Presidential hopeful Hillary Clinton, in an op-ed in the New York Times published yesterday that took aim at Wall Street risk-taking, reiterated her intention to reform carried interest taxation.
“I would fight to close the carried interest loophole that gives some fund managers billions of dollars in tax breaks: They should be taxed like every other citizen,” wrote Clinton, who is a candidate for the Democratic Party nomination.
Throughout her campaign, Clinton has been vocal on reforming capital gains tax to discourage quick trades and reward longer-held investments, and eliminating tax inversions that allow US companies to move domicile to take advantage of lower tax rates, as reported by Private Equity International.

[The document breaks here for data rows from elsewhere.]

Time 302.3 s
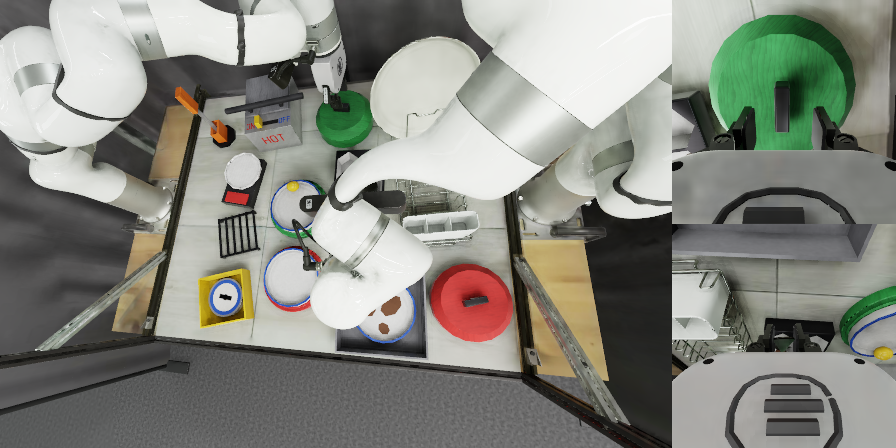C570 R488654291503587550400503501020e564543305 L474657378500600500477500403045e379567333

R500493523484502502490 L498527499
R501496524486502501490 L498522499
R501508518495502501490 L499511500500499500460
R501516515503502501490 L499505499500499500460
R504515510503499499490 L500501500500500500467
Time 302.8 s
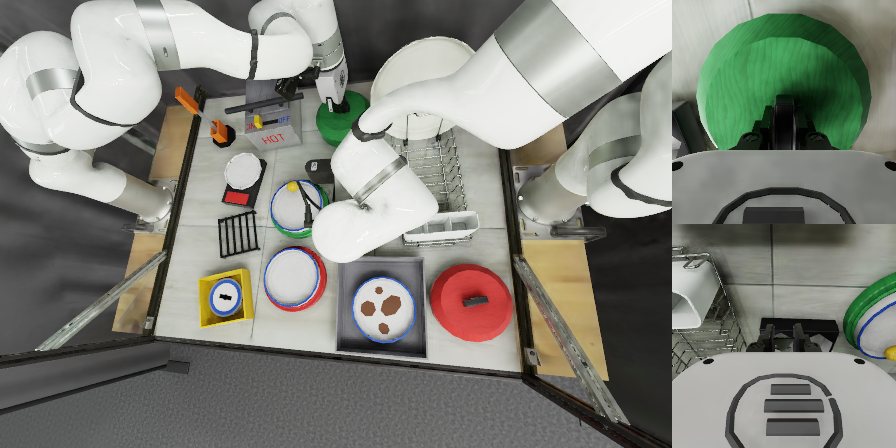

In a speech in July laying out her economic plan, Clinton expressed her support for closing the “carried interest loophole” noting that “those at the top have to pay their fair share.”
During that speech, Clinton also reiterated her support for the Buffett Rule that would impose a minimum tax rate of 30 percent on individuals who earn more than $1 million a year.
Clinton’s position is longstanding. In the 2007 presidential election, while she campaigned for the Democratic Party nomination against Barack Obama, Clinton stated that taxing carried interest as capital gains was a “glaring inequality” that she would remedy if elected.
In this week’s NY Times op-ed, Clinton argued for continued financial sector reform to avoid another financial downturn and vowed to “rein in major financial institutions”, proposing a “risk fee” to “discourage the kind of hazardous behaviour that could induce another crisis.”
Clinton wrote: “I would not only veto any legislation that would weaken financial reform, but I would also fight for tough new rules, stronger enforcement and more accountability that go well beyond Dodd-Frank.”
She proposed strengthening oversight of the “shadow banking” sector including hedge funds, investment banks and other non-banking institutions. “We need to tackle excessive risk wherever it lurks, not just in the banks,” she wrote.
Executives at financial institutions need to be more accountable, Clinton wrote, and proposed extending the statute of limitations on financial crimes from five to 10 years, enhancing rewards for whistleblowers, forcing firms to admit wrongdoing as part of settlements, and for fines on companies to “cut” into executive bonuses.